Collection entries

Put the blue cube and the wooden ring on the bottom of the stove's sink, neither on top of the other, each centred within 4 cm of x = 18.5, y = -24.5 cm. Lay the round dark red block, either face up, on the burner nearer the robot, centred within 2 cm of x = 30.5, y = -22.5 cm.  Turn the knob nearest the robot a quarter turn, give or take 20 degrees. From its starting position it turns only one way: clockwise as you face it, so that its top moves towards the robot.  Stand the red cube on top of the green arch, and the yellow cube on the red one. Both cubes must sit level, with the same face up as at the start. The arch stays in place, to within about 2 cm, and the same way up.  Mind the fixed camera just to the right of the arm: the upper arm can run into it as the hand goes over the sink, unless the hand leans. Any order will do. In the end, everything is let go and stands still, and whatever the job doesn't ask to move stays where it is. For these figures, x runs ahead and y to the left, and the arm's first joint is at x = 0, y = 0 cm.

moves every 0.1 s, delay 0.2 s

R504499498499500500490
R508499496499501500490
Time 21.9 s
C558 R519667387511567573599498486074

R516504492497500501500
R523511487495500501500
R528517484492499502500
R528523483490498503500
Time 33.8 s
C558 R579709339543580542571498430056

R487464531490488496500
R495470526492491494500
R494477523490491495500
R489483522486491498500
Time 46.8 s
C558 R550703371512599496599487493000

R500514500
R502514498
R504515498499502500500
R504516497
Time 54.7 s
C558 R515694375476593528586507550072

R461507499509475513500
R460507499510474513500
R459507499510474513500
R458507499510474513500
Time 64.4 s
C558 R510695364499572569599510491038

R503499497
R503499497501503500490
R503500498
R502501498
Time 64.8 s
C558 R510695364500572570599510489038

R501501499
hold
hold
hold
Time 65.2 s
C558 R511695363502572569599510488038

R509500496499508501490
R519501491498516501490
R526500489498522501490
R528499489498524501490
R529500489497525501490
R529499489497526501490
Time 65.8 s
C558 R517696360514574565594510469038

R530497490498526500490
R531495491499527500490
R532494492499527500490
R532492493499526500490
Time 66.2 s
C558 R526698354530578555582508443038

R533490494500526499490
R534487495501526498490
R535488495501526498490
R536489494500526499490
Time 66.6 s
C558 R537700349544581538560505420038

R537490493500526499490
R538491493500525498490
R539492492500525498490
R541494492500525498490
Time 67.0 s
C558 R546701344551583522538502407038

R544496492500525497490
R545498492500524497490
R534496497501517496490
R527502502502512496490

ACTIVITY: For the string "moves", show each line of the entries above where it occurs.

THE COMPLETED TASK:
Put the blue cube and the wooden ring on the bottom of the stove's sink, neither on top of the other, each centred within 4 cm of x = 18.5, y = -24.5 cm. Lay the round dark red block, either face up, on the burner nearer the robot, centred within 2 cm of x = 30.5, y = -22.5 cm.  Turn the knob nearest the robot a quarter turn, give or take 20 degrees. From its starting position it turns only one way: clockwise as you face it, so that its top moves towards the robot.  Stand the red cube on top of the green arch, and the yellow cube on the red one. Both cubes must sit level, with the same face up as at the start. The arch stays in place, to within about 2 cm, and the same way up.  Mind the fixed camera just to the right of the arm: the upper arm can run into it as the hand goes over the sink, unless the hand leans. Any order will do. In the end, everything is let go and stands still, and whatever the job doesn't ask to move stays where it is. For these figures, x runs ahead and y to the left, and the arm's first joint is at x = 0, y = 0 cm.
moves every 0.1 s, delay 0.2 s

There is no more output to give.